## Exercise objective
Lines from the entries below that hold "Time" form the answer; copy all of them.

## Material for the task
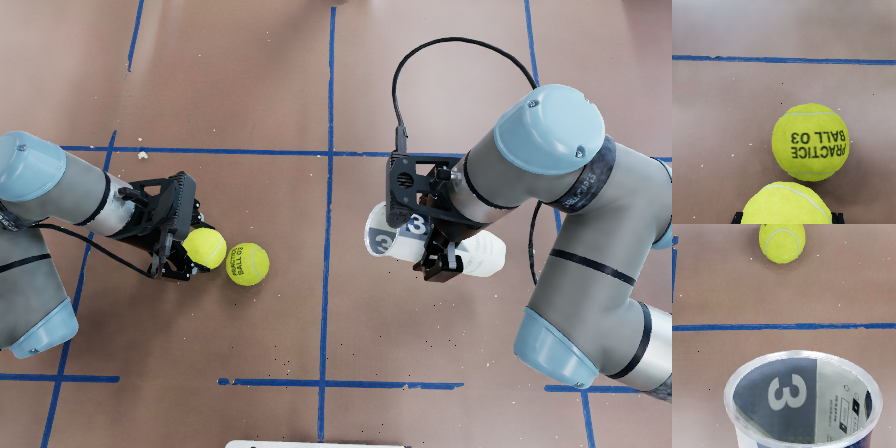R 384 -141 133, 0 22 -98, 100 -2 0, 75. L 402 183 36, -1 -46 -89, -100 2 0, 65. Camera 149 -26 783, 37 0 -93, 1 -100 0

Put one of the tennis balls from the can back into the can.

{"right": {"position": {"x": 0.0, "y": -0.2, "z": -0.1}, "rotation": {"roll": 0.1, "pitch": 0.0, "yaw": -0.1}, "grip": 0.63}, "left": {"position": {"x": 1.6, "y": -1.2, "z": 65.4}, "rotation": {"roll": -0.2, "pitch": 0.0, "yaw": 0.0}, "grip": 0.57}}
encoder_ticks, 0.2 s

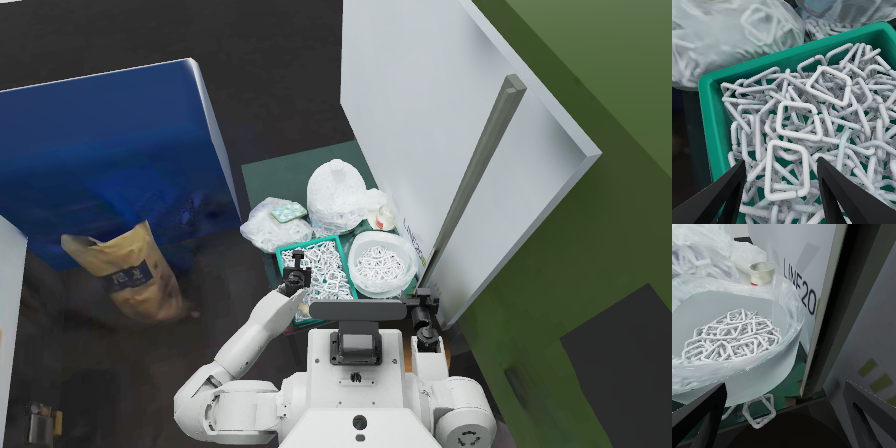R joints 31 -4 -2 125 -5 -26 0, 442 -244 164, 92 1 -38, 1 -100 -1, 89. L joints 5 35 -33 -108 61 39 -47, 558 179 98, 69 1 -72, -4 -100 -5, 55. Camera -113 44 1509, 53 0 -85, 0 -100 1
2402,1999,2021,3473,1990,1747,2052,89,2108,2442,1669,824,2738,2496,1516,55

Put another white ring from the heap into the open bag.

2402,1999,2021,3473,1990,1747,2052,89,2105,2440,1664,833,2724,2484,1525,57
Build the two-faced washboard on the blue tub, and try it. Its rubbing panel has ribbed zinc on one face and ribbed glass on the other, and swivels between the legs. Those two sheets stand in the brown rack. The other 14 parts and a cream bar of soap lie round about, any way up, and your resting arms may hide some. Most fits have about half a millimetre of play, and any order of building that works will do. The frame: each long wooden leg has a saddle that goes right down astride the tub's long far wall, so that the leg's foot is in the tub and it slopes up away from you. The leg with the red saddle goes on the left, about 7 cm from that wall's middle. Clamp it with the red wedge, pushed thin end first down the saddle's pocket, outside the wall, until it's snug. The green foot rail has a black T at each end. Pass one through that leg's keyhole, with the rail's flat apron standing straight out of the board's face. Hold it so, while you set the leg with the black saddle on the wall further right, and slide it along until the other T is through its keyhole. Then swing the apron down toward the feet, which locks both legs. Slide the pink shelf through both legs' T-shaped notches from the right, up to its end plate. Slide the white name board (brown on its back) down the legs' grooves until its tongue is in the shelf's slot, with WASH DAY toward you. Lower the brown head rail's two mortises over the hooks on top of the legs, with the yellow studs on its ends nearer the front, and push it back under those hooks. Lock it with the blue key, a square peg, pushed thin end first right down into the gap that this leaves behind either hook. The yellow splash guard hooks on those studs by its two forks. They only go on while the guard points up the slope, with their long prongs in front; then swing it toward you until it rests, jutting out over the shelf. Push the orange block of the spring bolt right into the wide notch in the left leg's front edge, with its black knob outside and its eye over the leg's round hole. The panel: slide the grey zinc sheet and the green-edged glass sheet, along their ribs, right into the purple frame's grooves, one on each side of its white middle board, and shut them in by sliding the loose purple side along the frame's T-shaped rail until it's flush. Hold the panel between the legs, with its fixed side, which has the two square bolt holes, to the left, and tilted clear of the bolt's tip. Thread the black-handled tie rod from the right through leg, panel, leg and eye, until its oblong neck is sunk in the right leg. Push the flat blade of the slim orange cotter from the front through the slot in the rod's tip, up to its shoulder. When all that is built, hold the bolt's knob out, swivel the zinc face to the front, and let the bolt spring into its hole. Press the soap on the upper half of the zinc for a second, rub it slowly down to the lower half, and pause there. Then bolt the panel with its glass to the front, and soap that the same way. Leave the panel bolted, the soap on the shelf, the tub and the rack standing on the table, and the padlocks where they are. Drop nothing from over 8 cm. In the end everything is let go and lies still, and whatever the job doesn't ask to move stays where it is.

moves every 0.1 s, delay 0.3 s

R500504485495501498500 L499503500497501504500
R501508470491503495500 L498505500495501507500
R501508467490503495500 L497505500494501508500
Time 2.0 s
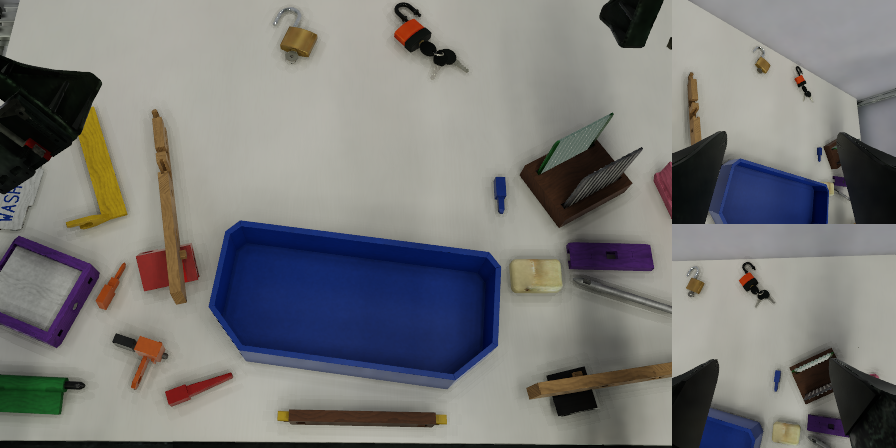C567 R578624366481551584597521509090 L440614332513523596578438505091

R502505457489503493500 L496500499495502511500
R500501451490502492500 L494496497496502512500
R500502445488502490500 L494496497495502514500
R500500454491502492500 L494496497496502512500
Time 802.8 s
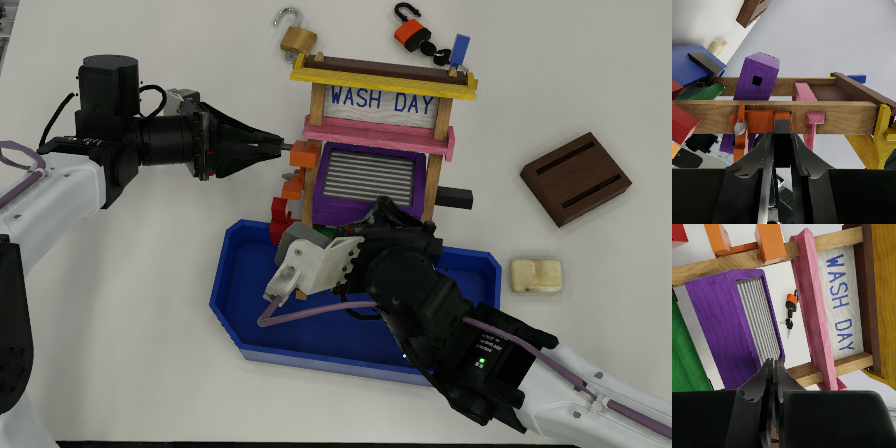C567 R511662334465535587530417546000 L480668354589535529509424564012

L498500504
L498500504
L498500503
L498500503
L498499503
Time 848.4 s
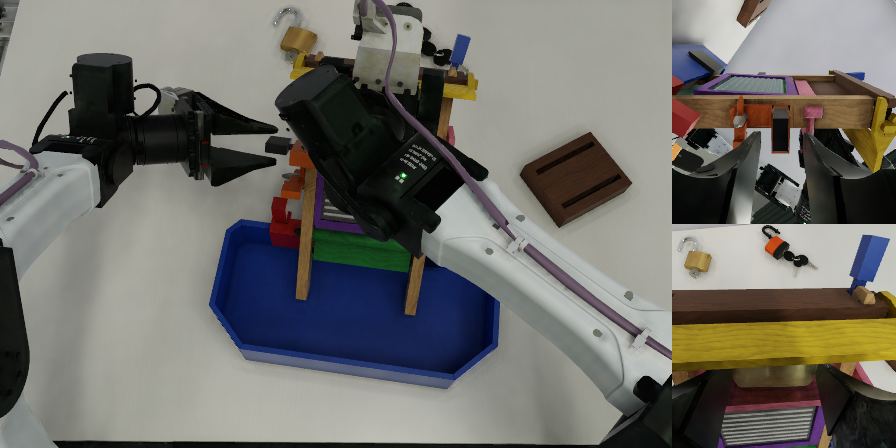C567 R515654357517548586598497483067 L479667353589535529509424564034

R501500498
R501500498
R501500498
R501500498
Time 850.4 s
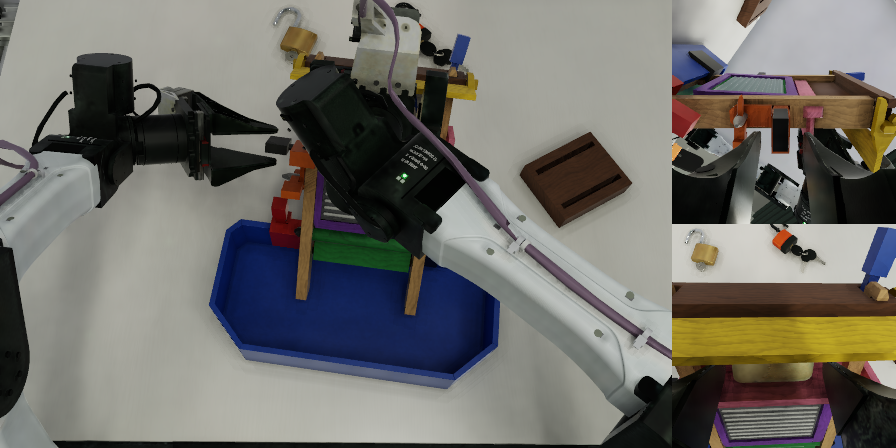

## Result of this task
Time 2.0 s
Time 802.8 s
Time 848.4 s
Time 850.4 s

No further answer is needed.